Juvenile common bobtails hunt differently to adult common bobtails. Unlike when they were newly born, over a 10-week period, they adopt a diurnal pattern where they hunt only during dusk to feed until dawn. A juvenile would launch itself towards the prey mouth forward in hopes of grabbing and devouring it on the spot. Adult common bobtail squids wait on the seafloor or nearby substrate, it will position itself for an optimal angle to allow its tentacle to be launched. They eject their tentacle towards the prey, envelope the target with the suckers on the tentacle and drag it back towards the buccal mass within the arms and mouth.

Common bobtail squids conduct foraging migrations, in which whilst they forage they migrate to different areas of the oceans they habit to keep a constant stream of food.

==Taxonomy==

Taxonomy of the sepietta species is difficult as researchers have to internally invade a specimen to identify it and conduct a comparison.

- Class Cephalopoda
  - Subclass Nautiloidea: nautilus
  - Subclass Coleoidea: squid, octopus, cuttlefish
    - Order Sepiida: cuttlefish
      - Family Sepiolidae
        - Genus Sepietta
          - Species S.oweniana

==Human uses==
===Cellular analysis and aging ===
The common bobtail squid is used as a placeholder for checking general cephalopod health, cellular and molecular status because of their abundance and widespread distribution globally. An example of which is studying the DNA sequencing of specimens. Experts have used eggs to mature common bobtail organisms for various research and study. The molecular analysis of the egg clutches allows the “taxonomic and phylogenetic studies of the cephalopod species as a whole.”

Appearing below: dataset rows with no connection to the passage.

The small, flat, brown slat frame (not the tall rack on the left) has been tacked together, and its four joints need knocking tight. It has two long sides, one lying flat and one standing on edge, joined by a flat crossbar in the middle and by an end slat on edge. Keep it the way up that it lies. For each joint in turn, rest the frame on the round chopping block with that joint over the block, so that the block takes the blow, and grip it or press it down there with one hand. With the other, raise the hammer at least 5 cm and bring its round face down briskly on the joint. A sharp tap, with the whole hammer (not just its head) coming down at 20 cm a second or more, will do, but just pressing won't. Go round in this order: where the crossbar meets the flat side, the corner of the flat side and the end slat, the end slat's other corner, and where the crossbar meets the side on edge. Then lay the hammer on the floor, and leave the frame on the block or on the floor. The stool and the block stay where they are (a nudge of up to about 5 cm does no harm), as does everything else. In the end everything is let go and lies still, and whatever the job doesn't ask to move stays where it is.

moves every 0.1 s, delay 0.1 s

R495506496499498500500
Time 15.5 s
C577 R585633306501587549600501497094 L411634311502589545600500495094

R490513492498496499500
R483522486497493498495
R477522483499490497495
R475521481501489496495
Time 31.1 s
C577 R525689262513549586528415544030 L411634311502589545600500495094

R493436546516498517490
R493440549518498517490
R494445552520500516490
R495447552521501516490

Researchers also have used the common bobtail to test variability and mutation of cephalopods due to their widespread abundance, in where they have found the arms of the common bobtail having many anomalies.

Determining the age of a common bobtail is found through the analysis of the statolith. The statolith on a common bobtail squid is small, with a size of 0.41mm to 0.57mm. A statolith has growth marks, bands, that are discernable similar to that of a tree's rings. The more bands a statolith on a common bobtail has, the easier it is to discern their birth month. The statolith is also used as a medium to derive information on many aspects of the cephalopod species life cycle. The statolith is also found in cuttlefish.